Europol’s 2020 cyber crime report updates on the latest trends and the current impact of cyber crime within the EU and beyond.

Since Europol published last year’s Internet Organised Crime Threat Assessment, the global coronavirus pandemic has forced us to reimagine our societies and reinvent the way we work and live. During the lockdown, we turned to the internet for a sense of normality: shopping, working and learning online at a scale never seen before.

It is in this new normal that Europol publishes its 7th annual IOCTA, which seeks to map the cyber crime threat landscape and understand how law enforcement responds to it. Although the coronavirus crisis showed us how criminals actively take advantage of society at its most vulnerable, this opportunistic behaviour of criminals should not overshadow the overall threat landscape. In many cases, Europe states, coronavirus has enhanced existing problems.

Criminals use innovative methods to increase the volume and sophistication of their attacks, and inexperienced cybercriminals can carry out phishing campaigns more easily through crime as-a-service. Criminals quickly exploited the pandemic to attack vulnerable people; phishing, online scams and the spread of fake news became an ideal strategy for cybercriminals seeking to sell items they claim will prevent or cure coronavirus.

Europol says that encryption continues to be a clear feature of an increasing number of services and tools. One of the principal challenges for law enforcement is how to access and gather relevant data for criminal investigations. The value of being able to access data of criminal communication on an encrypted network is perhaps the most effective illustration of how encrypted data can provide law enforcement with crucial leads beyond the area of cyber crime.

The report also warned that ransomware attacks have become more sophisticated, targeting specific organisations in the public and private sector through victim reconnaissance. While the pandemic has triggered an increase in cyber crime, ransomware attacks were targeting the healthcare industry long before the crisis. Moreover, criminals have included another layer to their ransomware attacks by threatening to auction off the comprised data, increasing the pressure on the victims to pay the ransom.
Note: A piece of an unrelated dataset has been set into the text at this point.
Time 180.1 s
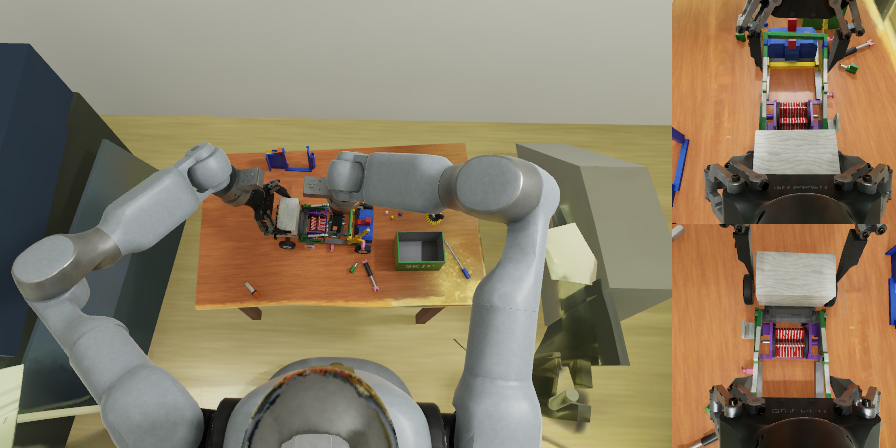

Advanced forms of malware are a top threat in the EU: criminals have transformed some traditional banking Trojans into modular malware to cover more PC digital fingerprints, which are later sold for different needs.

Catherine De Bolle, Europol’s executive director, said: “Cyber crime affects citizens, businesses and organisations across the EU. Europol plays a key role in countering cybercrime by working with our many partners in law enforcement and the private sector and by offering innovative solutions and effective, comprehensive support to investigations. I hope this analysis can inform effective responses to these evolving threats and make Europe safer.”